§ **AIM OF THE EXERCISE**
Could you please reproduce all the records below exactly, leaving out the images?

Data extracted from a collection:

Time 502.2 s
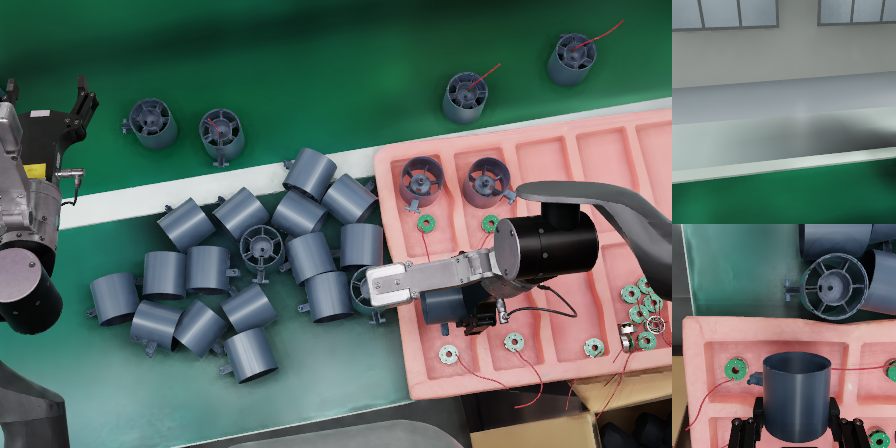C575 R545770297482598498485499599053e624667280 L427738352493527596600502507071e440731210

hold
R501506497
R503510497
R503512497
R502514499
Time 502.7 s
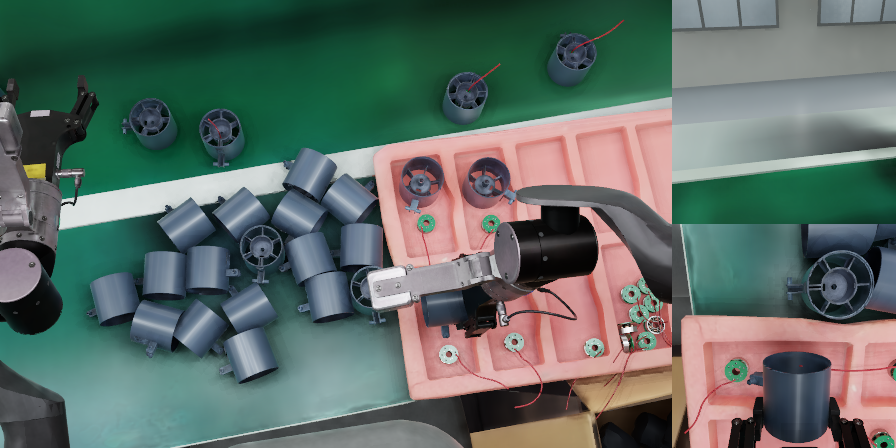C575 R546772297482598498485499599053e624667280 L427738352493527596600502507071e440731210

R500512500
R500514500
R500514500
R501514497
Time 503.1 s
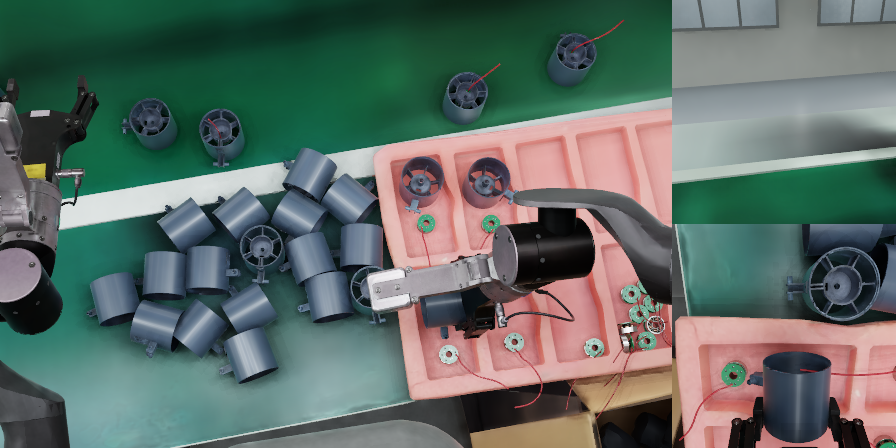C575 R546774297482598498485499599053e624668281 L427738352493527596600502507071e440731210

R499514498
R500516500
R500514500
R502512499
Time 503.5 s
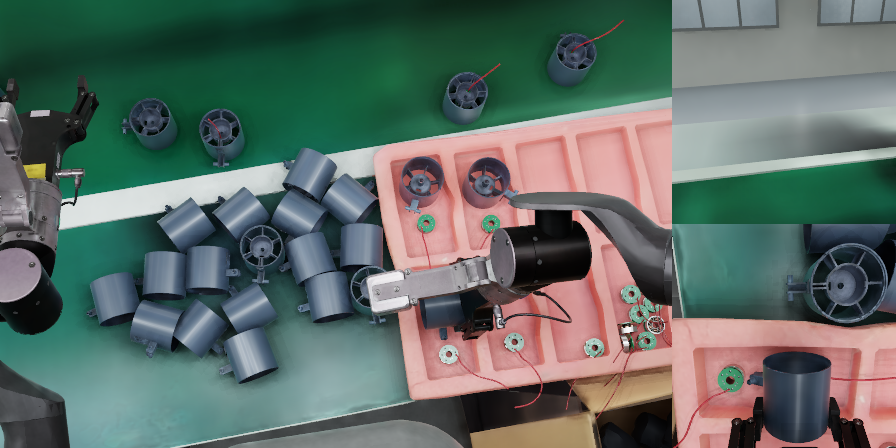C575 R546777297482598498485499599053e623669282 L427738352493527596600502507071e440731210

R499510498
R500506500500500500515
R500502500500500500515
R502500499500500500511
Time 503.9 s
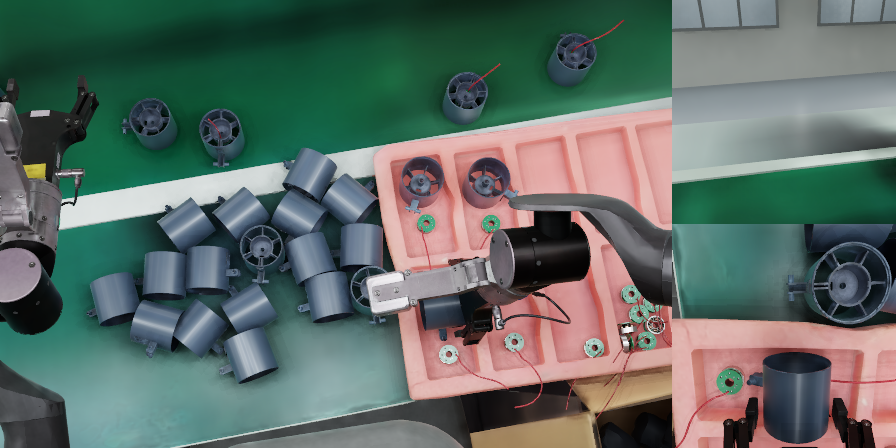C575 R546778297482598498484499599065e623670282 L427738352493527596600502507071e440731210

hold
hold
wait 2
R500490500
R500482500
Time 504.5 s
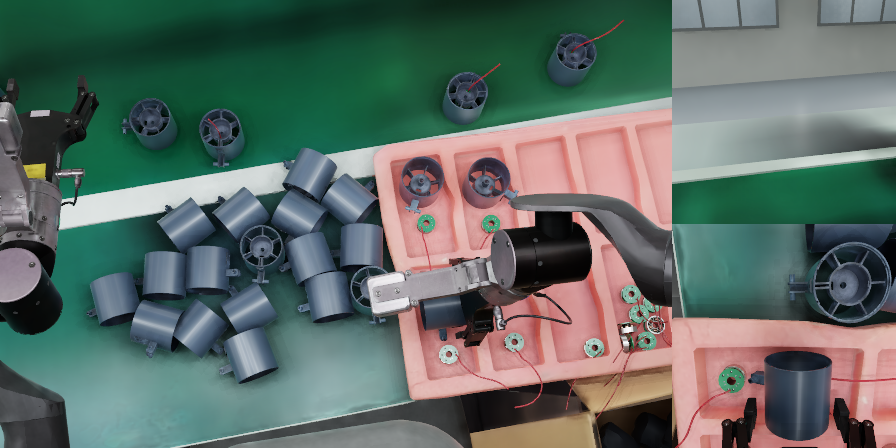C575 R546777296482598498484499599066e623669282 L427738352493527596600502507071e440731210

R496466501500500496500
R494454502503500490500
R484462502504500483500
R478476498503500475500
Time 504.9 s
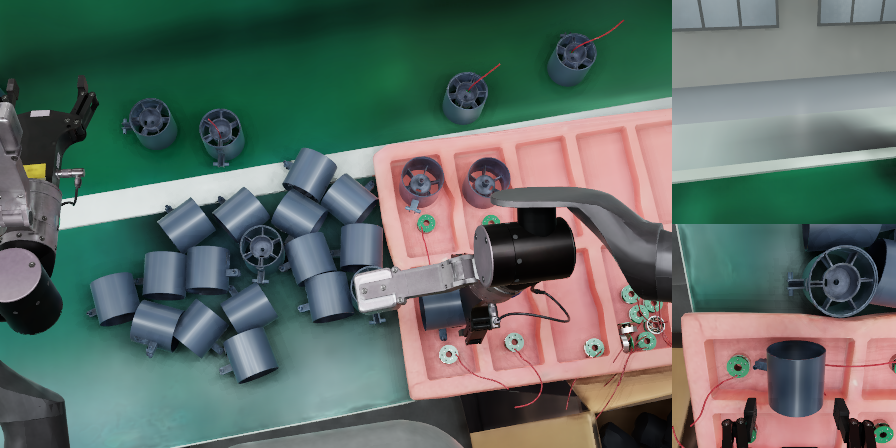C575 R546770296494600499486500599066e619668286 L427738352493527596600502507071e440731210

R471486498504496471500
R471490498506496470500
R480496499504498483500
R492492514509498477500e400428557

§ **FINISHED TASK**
Time 502.2 s
C575 R545770297482598498485499599053e624667280 L427738352493527596600502507071e440731210

hold
R501506497
R503510497
R503512497
R502514499
Time 502.7 s
C575 R546772297482598498485499599053e624667280 L427738352493527596600502507071e440731210

R500512500
R500514500
R500514500
R501514497
Time 503.1 s
C575 R546774297482598498485499599053e624668281 L427738352493527596600502507071e440731210

R499514498
R500516500
R500514500
R502512499
Time 503.5 s
C575 R546777297482598498485499599053e623669282 L427738352493527596600502507071e440731210

R499510498
R500506500500500500515
R500502500500500500515
R502500499500500500511
Time 503.9 s
C575 R546778297482598498484499599065e623670282 L427738352493527596600502507071e440731210

hold
hold
wait 2
R500490500
R500482500
Time 504.5 s
C575 R546777296482598498484499599066e623669282 L427738352493527596600502507071e440731210

R496466501500500496500
R494454502503500490500
R484462502504500483500
R478476498503500475500
Time 504.9 s
C575 R546770296494600499486500599066e619668286 L427738352493527596600502507071e440731210

R471486498504496471500
R471490498506496470500
R480496499504498483500
R492492514509498477500e400428557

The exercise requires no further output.